Sul grande tavolo dinanzi ai divani si trovavano un ceppo di legno e una piccola spada affilata, dalla lama spessa, forse più simile a una mannaia che a una vera e propria sciabola. Maru indicò la spada con uno sguardo. L’uomo si inchinò ancora una volta dinanzi a lui, prese senza esitazione l’arma e, con altrettanta risolutezza, dopo aver poggiato il dito indice sul ceppo, vibrò il colpo. Il dito, reciso di netto poco sopra la nocca, rimase sul legno, cambiando rapidamente colore. Il sangue rosso usciva a fiotti dalla ferita. L’uomo non emise un lamento, ma osservò con fierezza Yasuo Maru. Quella era la pena minima alla quale andavano incontro i fedeli uomini della Yakuza colpevoli di un grave errore.

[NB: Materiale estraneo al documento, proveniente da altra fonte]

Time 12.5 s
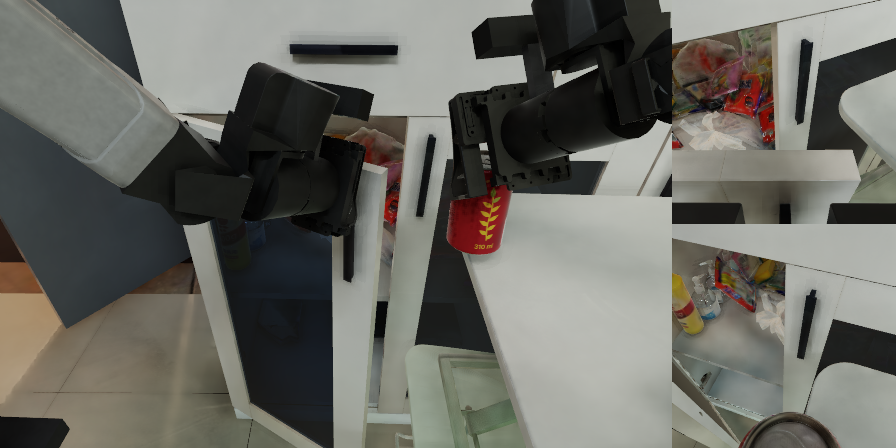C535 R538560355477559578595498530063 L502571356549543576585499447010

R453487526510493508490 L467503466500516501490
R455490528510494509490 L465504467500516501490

Nemo tam divos habuit faventes, crastinum ut possit polliceri.
Nessuno ebbe mai gli Dei così favorevoli da potersi promettere un sicuro domani.
SENECA
La nave d’oro
Roma imperiale, anno di Roma 806 (53 d.C.)
Che cosa poteva dare un imperatore alla propria consorte che un altro uomo, pur ricchissimo, mai avrebbe potuto?